Namun, But sendiri tak tinggal diam. Memutar tubuhnya dengan gesit, dia menghindar serangan pertama itu. Meski begitu, serangan demi serangan lanjutan Ci jalankan, balik menekannya dengan keras.
Dengan kondisi tubuh semacam ini, banyak dari gerakan yang sebelumnya But lakukan menjadi kaku, secara drastis menurunkan tingkat penghindarannya. Namun, itu tak serta-merta membuatnya terdiam, memutar otaknya, dia mengakali situasi dan menunjukkan gerakan sulit, setidaknya itu membuatnya dapat mengatasi serangan Ci.
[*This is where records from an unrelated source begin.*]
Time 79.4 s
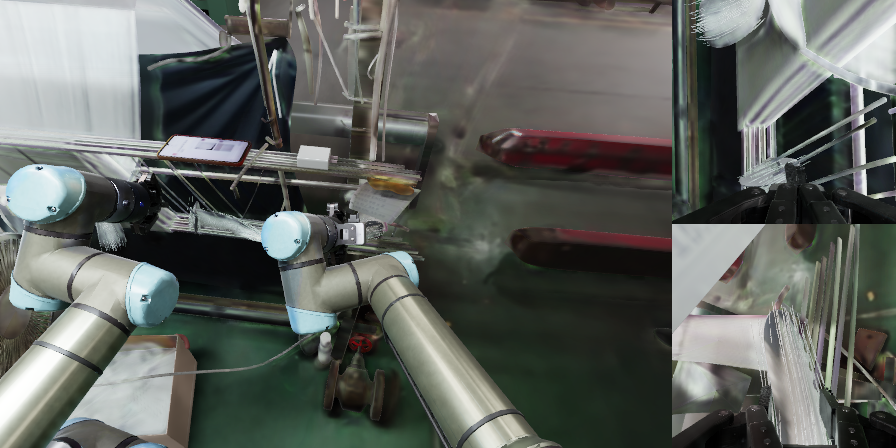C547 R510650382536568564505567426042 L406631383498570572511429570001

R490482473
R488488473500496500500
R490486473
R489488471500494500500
Menjauh dari tempat Ci berada, But mengambil napas dalam. Matanya kini bolak-balik memperhatikan pada sosok Ci dan Rion. Walaupun dirinya sudah menduga Ci akan menjadi kendala, tapi kehadiran dan kemampuan yang Rion tunjukkan berada di luar perkiraannya. Setidaknya itu berdasarkan pancaran aura yang dapat dia rasakan dari Rion.
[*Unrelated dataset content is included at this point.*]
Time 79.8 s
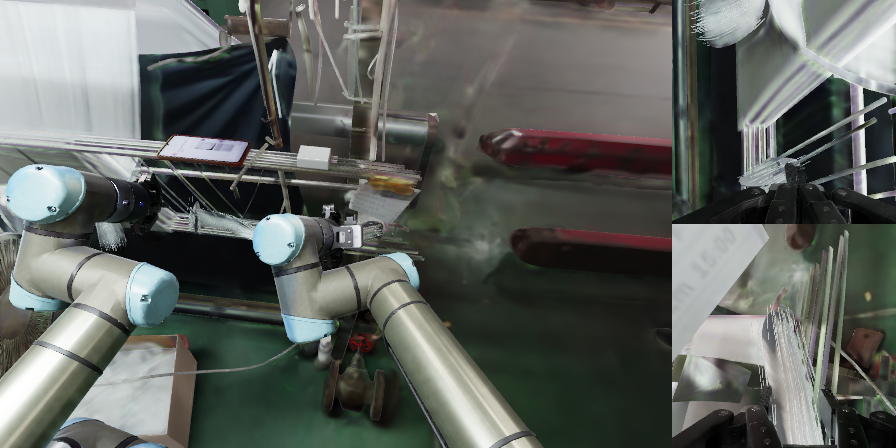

“Benar saja, pemuda itu lah yang harus aku urus terlebih dahulu.” Mengingat bagaimana koordinasi rantai serangan yang Rion lakukan, But menghembuskan napas panjang. “Dengan kemampuan semacam itu. Bahkan jika para Beast-kin itu dapat dilumpuhkan, kemungkinan besar pertempuran ini masih akan menjadi berlarut,” sambungnya.
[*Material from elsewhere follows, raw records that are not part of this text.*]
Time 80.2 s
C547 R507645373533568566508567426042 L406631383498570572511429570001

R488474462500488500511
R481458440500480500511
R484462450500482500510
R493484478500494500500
Ini adalah pendapat jujur But. Setelah menimbang berat antara Ci dan Rion, dia memilih akan mengatasi Rion terlebih dahulu. Pada awalnya dia sendiri merasa bahwa kabar perataan Overflow hanya oleh satu orang dilebih-lebihkan, apalagi dengan kondisi beberapa korban selamat yang berada di ujung batas kewarasan. Bahkan laporan hasil interogasi itu sendiri sangat dia ragukan.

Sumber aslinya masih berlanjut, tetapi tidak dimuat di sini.